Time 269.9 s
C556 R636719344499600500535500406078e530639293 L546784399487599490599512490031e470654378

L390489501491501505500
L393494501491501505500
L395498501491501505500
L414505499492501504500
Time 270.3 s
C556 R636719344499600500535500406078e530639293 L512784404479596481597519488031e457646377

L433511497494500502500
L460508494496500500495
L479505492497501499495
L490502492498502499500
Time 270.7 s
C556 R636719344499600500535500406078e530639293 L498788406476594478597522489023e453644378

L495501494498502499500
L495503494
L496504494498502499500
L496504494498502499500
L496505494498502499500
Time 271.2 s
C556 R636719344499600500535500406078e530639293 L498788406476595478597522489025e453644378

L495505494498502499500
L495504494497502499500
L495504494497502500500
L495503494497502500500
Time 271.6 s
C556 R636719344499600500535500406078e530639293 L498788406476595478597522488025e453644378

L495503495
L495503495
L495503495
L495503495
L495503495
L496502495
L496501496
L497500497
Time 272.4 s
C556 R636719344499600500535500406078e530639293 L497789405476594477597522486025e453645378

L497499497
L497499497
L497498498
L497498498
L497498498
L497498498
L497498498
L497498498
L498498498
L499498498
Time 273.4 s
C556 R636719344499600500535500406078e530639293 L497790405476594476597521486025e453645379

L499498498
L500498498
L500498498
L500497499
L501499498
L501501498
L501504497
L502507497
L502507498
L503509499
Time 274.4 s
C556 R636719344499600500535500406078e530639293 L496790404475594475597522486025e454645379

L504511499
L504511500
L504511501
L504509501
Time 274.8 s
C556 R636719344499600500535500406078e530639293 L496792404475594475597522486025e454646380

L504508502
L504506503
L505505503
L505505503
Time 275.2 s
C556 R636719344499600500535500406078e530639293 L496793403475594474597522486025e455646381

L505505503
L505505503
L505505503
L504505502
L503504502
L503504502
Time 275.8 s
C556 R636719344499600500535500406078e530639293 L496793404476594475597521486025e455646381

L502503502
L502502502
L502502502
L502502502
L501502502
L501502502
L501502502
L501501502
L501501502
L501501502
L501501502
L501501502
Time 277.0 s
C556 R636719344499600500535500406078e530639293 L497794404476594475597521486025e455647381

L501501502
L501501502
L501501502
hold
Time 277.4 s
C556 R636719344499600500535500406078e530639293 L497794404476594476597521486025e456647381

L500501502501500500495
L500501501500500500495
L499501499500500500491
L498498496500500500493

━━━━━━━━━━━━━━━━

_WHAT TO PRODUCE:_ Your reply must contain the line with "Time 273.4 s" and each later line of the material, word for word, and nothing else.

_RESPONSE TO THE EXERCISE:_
Time 273.4 s
C556 R636719344499600500535500406078e530639293 L497790405476594476597521486025e453645379

L499498498
L500498498
L500498498
L500497499
L501499498
L501501498
L501504497
L502507497
L502507498
L503509499
Time 274.4 s
C556 R636719344499600500535500406078e530639293 L496790404475594475597522486025e454645379

L504511499
L504511500
L504511501
L504509501
Time 274.8 s
C556 R636719344499600500535500406078e530639293 L496792404475594475597522486025e454646380

L504508502
L504506503
L505505503
L505505503
Time 275.2 s
C556 R636719344499600500535500406078e530639293 L496793403475594474597522486025e455646381

L505505503
L505505503
L505505503
L504505502
L503504502
L503504502
Time 275.8 s
C556 R636719344499600500535500406078e530639293 L496793404476594475597521486025e455646381

L502503502
L502502502
L502502502
L502502502
L501502502
L501502502
L501502502
L501501502
L501501502
L501501502
L501501502
L501501502
Time 277.0 s
C556 R636719344499600500535500406078e530639293 L497794404476594475597521486025e455647381

L501501502
L501501502
L501501502
hold
Time 277.4 s
C556 R636719344499600500535500406078e530639293 L497794404476594476597521486025e456647381

L500501502501500500495
L500501501500500500495
L499501499500500500491
L498498496500500500493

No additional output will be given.